Quotes about Charles Lavigerie

  • The Catholic champion for the liberation of the slaves was the French Cardinal Lavigerie, Archbishop of Carthage and Algiers. In 1868 he had founded the Congregation of the White Fathers, with the mission to put an end to slavery in a hitherto inaccessible area of ​​Africa. That unknown area stretched from the southern border of the Sudan to the English colonies of South Africa in its full breadth. The first caravan to reach Central Africa left Marseilles in 1868, the travel experiences were such that Lavigerie had his people accompanied by armed old Zouaves, they had defended the Papal States in Italy against the nationalist armies of Garibaldi who fought for the unification for Italy, the Papal troops lost the fight and the Zouaves, including many Dutch who had become stateless returned home, therefore the first Dutch to enter the African interior were 3 Zouaves.
  • Lavigerie was a wonderfully practical man, and he was also a historian at the Sorbonne in France, where he had that vision of reconstructing the interior of Africa, as it had been done in Europe in the Middle Ages by a kind of kingdom, but with settlements of freed slaves, most of the population in East Africa was really helpless, Lavigerie therefore wanted the missionaries to build settlements and missions, for which he sent brothers, former Zouaves, and fathers, who then had to learn the language, and also had to learn how to build, and when those slaves were freed by the various expeditions that were sent out, they were sent to the missions. The idea behind this was very practical, and so was the idea that the Africans would become this new Christian people, like how Clovis was converted, and then gradually France, on that myth he built everything.
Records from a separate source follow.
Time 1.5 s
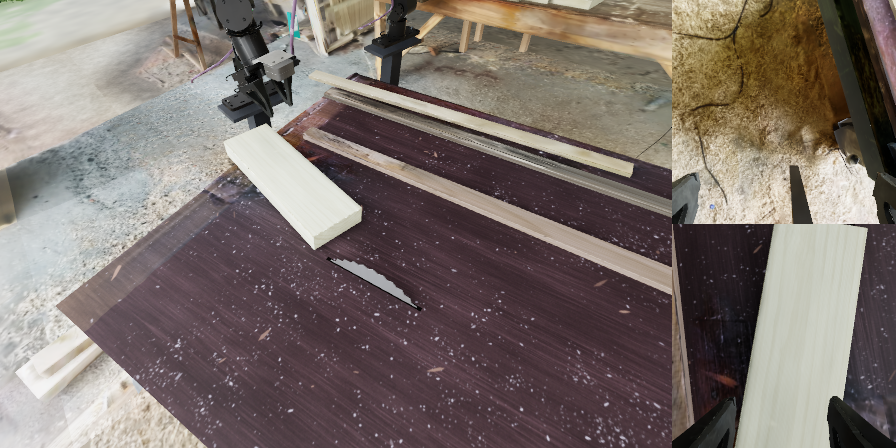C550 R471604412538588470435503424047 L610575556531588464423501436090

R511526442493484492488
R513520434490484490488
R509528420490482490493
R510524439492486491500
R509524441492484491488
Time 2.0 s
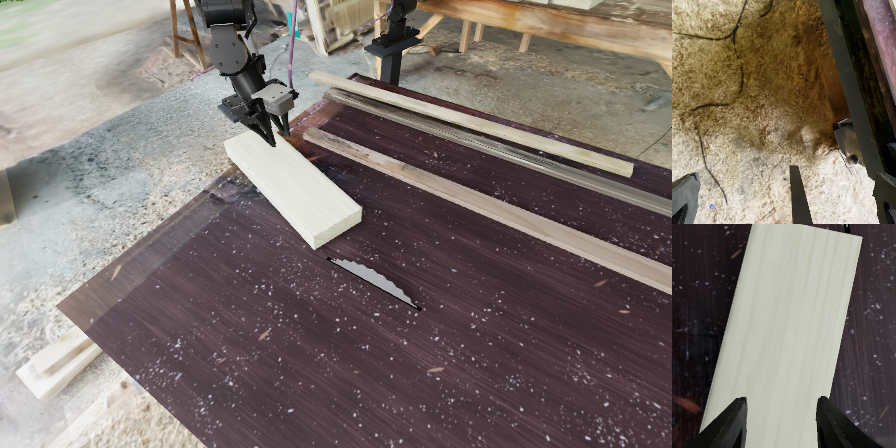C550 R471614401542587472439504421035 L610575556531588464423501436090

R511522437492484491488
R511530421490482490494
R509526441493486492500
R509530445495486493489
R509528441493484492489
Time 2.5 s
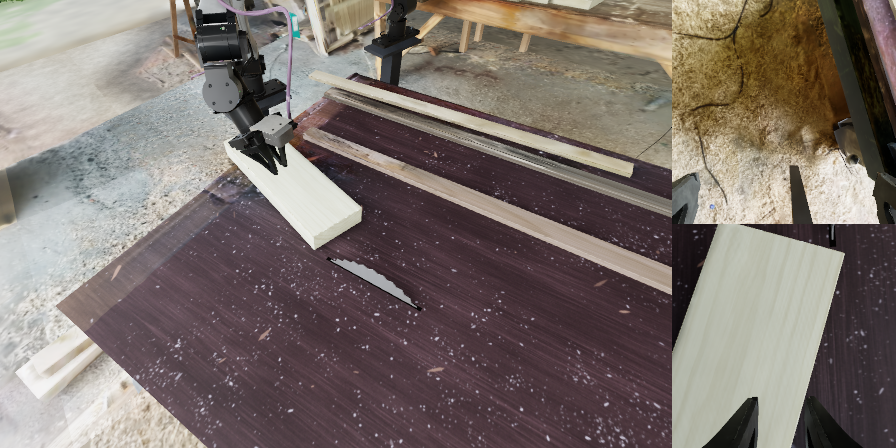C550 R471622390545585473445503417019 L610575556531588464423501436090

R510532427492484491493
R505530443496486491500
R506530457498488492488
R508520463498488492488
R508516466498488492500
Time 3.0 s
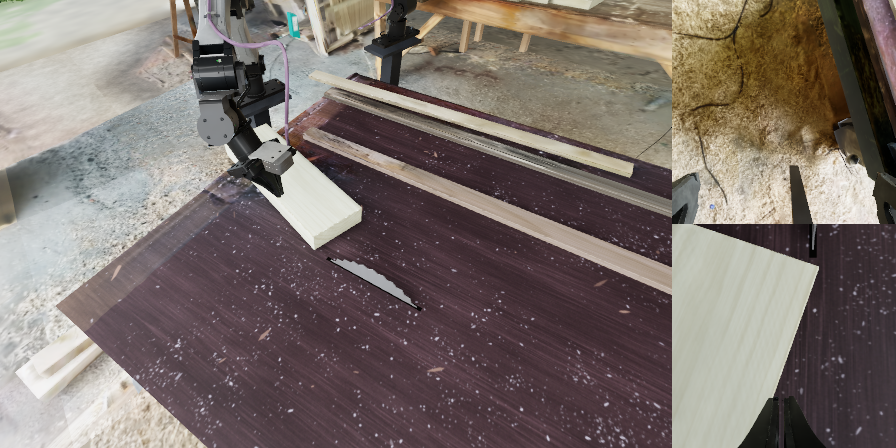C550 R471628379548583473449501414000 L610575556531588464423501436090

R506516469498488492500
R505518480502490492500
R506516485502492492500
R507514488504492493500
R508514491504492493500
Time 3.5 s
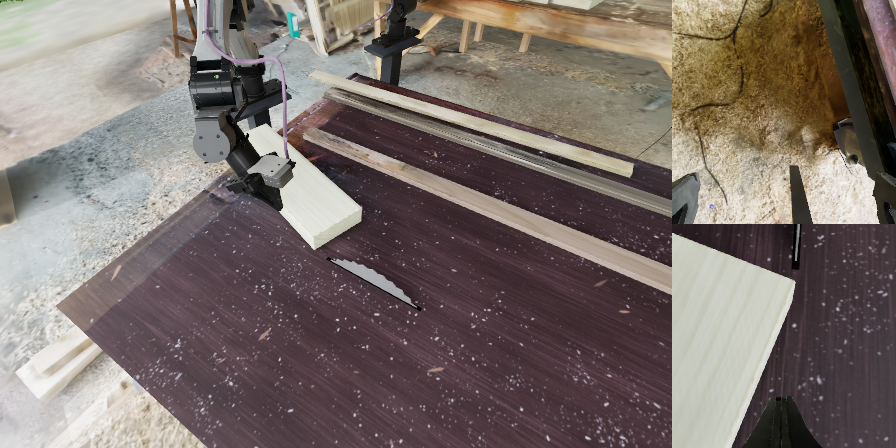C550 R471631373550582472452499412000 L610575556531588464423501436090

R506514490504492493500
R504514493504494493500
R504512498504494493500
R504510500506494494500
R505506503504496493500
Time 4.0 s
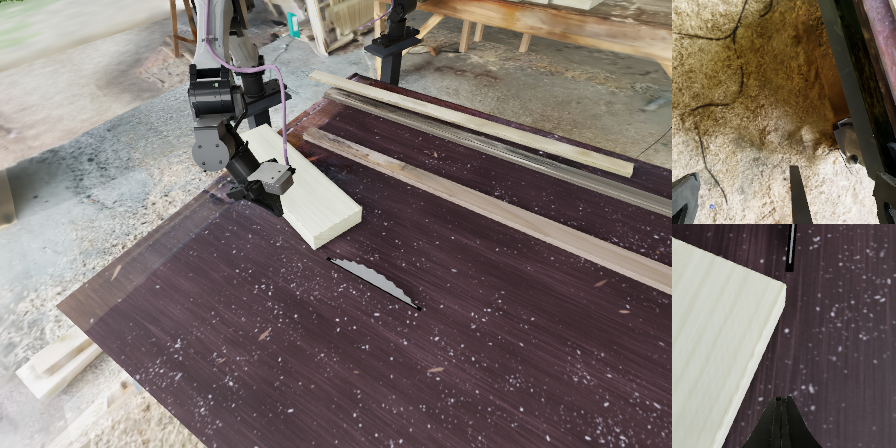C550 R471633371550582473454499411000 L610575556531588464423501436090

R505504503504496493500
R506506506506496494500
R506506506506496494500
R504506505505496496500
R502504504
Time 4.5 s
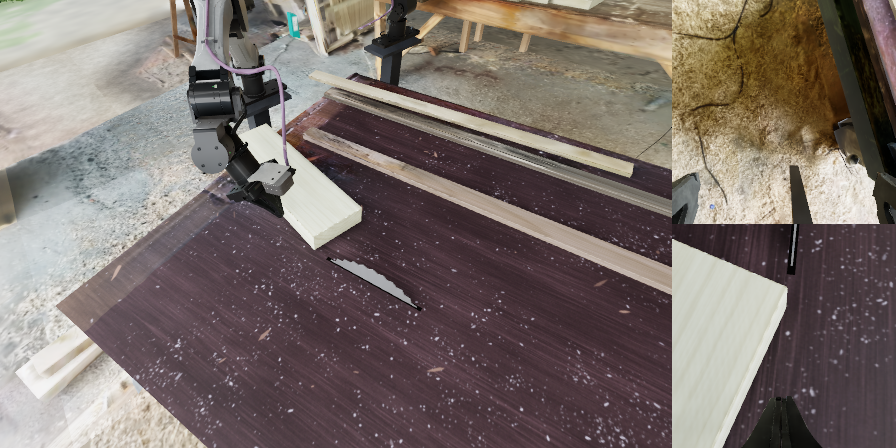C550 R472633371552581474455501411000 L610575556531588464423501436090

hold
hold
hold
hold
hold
  • In terms of rebuilding, and slowly rebuilding the country, that's what we're in the middle of right now, I don't think we can imagine what slavery has done to the people here, that goes very deep, these things take a very long time even the opposition to colonialism has traces of it. Here it was quite late, 1830, but a little further west, slavery lasted 3 to 4 centuries, 40 to 60 million people are estimated, were moved from here, to America, that's no small thing, you would say that is an African holocaust.